The only skilled nursing facility that took AIDS residents kept them in a locked, basement ward. The board was remarkable and voted unanimously to accept the young man. Then something happened we did not foresee: most of the staff was going to walk out; we were unionized and the Union was going to call a strike over endangering the lives of the workers.

 

The staff was about 80% Black. We ran our own in-house laundry, had a kitchen staff and all the aides were low skilled and the black community was our labor source (we had black residents as well). Then a wonderful thing happened, the Reverend Emanuel Cleaver came at the board’s invitation and he spoke to a meeting of the workers. He eloquently talked to the black men and women of their Christian duty. He talked how Jesus ministered to the sick and as Christians, they need to serve all. His words changed the attitude of the workers and they stayed on the job.
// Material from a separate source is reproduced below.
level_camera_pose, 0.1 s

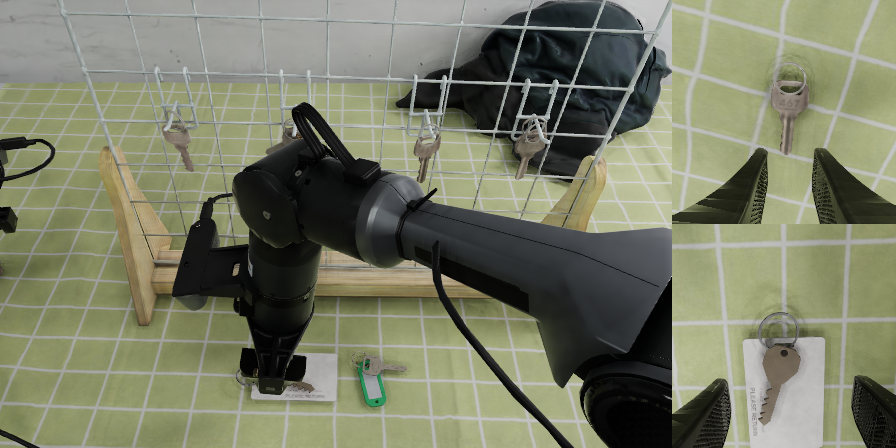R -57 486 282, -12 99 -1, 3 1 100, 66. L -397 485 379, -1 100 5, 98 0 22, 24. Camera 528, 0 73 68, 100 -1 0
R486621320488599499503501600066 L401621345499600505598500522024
Our skilled nursing facility became the first to accept AIDS residents who were treated with dignity and loving care.

 

Follow up: today, Reverend Cleaver is Congressperson Cleaver and the head of the Black Caucus.

 

I think what set the stage for his visit was our facility’s reputation. Back in 1955 or 1956, we were Kansas City’s first non-governmental skilled nursing facility to welcome black residents. In a city with segregated housing, schools and businesses, our facility stood out a place where all were welcome with respect and dignity. It was interesting to explain to non-Jewish residents no pork or shellfish would be in the menu and no cheeseburgers? as the facility was kosher.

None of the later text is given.